Frage: Herr Müller, der FC Bayern hat einen Zittersieg gegen den FC Augsburg erzielt. Für Aufruhr sorgte der Elfmeter kurz vor Schluss, den sie verwandelt haben. Wie haben Sie die Szene gesehen?

Thomas Müller: Douglas macht einen guten Haken, könnte rechts vorbeigehen. Markus Feulner macht da nicht viel Bewegung Richtung Spieler, aber er blockiert ihn schon. Ich kenne das Regelwerk nicht, aber ein Kontakt ist da. Den Elfmeter kann man geben, muss man aber nicht. Natürlich wird ein Elfmeter in der 90. Minute immer heiß diskutiert, aber es war keine Schwalbe.

Frage: Die Augsburger Spieler haben sich lautstark beschwert.

Müller: Das ist doch verständlich. Sie bekommen beim Stand von 1:1 in der 90. Minute einen Elfmeter gegen sich - und selbst, wenn der Feulner eine Blutgrätsche ausgepackt hätte, hätten sie reklamiert. Das ist normal, da spielen die Emotionen mit.

Frage: Mit Marwin Hitz hatten Sie vor dem Elfmeter ein paar Worte gewechselt. Was war da los?

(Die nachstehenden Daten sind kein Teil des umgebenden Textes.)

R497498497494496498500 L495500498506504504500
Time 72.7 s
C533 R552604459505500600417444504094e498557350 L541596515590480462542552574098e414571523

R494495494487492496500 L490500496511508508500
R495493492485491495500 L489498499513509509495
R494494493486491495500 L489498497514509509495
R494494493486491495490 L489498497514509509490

Müller: Wir kennen uns ja schon länger, wir haben uns da nur ausgetauscht. Er wollte wissen, wohin ich schieße, ich hab's ihm gesagt...

Frage: ...und sicher verwandelt.

Müller: Da darf man sich nicht aus der Ruhe bringen lassen, aber der Elfmeter hat mir eine Drucksituation beschert. In der 90. Minute einen Elfmeter zum 2:1, da kribbelt es auch einem erfahrenen Spieler wie mir im Bauch.

Frage: Warum hat sich die Mannschaft so schwer getan?

Müller: In der ersten Halbzeit hatten wir nicht nur das Problem, dass der FC Augsburg mit der ersten Aktion das 1:0 macht, sondern auch, dass wir immer ein, zwei Sekunden zu lange gebraucht haben. Wir waren im Kopf etwas schläfrig und auf diesem Niveau kannst du dir das nicht erlauben. Da bringen wir uns selbst in Bedrängnis, was nicht sein muss. Das ist eine mentale Geschichte. In der zweiten Hälfte haben wir ähnlich gespielt, aber die Körpersprache war ganz anders.

Frage: Auch der Kampf in der Liga ist momentan ein anderer. Borussia Dortmund und Bayern München galoppieren gleichauf vorneweg. Hätten Sie das erwartet?

Müller: Das ist nichts Verrücktes. Dortmund war schon vor der Saison ein Meisterkandidat, weil sich die Mannschaft nicht verändert hat. Sie hatten nur in der letzten Saison ein verrücktes, erstes Halbjahr, aber mit neuem Trainer kommen neue Impulse. Ich glaube nicht, dass es ihnen Spaß gemacht hat, in den letzten drei Jahren so deutlich hinter zu sein. Sie wollen wieder attackieren, das ist schön für die Liga, aber ein bisschen unentspannter für uns, weil wir einen sehr aggressiven Verfolger haben. Und momentan sind sogar wir der Verfolger.

Frage: In der Champions League gastiert der FC Bayern nun bei Olympiakos. Wie wichtig war es auch aus dieser Perspektive, das Spiel am Ende noch herumgerissen zu haben?

Müller: Natürlich ist jetzt drei Tage mehr Ruhe, als wenn wir nur Unentschieden gespielt hätten. Letztlich geht es in Piräus darum, den Auftakt erfolgreich zu gestalten.